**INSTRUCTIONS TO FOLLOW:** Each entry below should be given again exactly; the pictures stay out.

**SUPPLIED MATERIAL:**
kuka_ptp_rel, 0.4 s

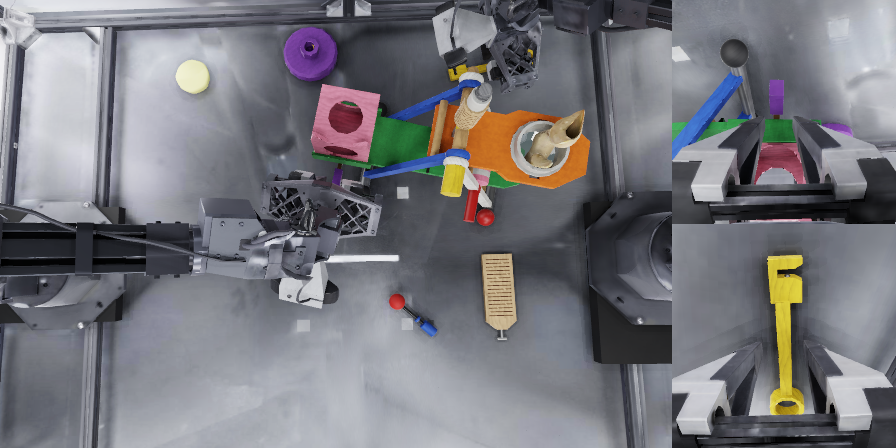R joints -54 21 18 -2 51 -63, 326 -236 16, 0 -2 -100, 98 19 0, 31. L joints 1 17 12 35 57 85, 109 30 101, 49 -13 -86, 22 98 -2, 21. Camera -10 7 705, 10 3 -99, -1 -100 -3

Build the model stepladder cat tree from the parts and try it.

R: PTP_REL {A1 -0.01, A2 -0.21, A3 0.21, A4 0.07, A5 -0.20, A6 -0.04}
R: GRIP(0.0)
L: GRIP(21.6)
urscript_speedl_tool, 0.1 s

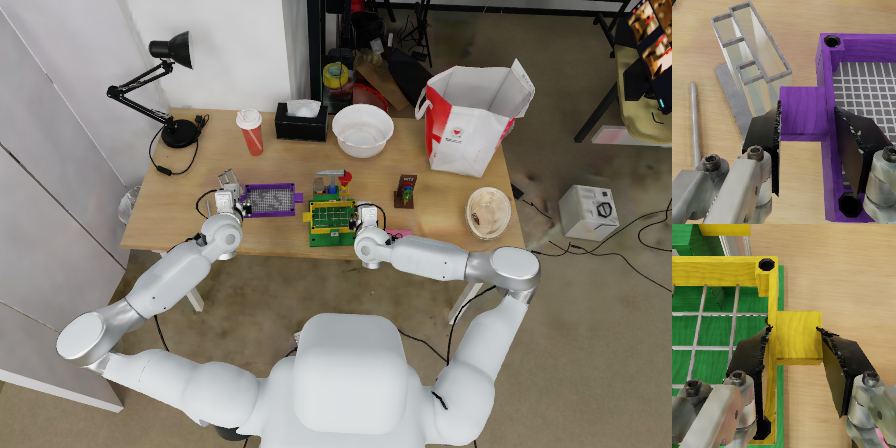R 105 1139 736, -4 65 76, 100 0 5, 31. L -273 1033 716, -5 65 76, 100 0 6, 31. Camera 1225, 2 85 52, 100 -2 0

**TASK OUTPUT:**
kuka_ptp_rel, 0.4 s

R joints -54 21 18 -2 51 -63, 326 -236 16, 0 -2 -100, 98 19 0, 31. L joints 1 17 12 35 57 85, 109 30 101, 49 -13 -86, 22 98 -2, 21. Camera -10 7 705, 10 3 -99, -1 -100 -3

Build the model stepladder cat tree from the parts and try it.

R: PTP_REL {A1 -0.01, A2 -0.21, A3 0.21, A4 0.07, A5 -0.20, A6 -0.04}
R: GRIP(0.0)
L: GRIP(21.6)
urscript_speedl_tool, 0.1 s

R 105 1139 736, -4 65 76, 100 0 5, 31. L -273 1033 716, -5 65 76, 100 0 6, 31. Camera 1225, 2 85 52, 100 -2 0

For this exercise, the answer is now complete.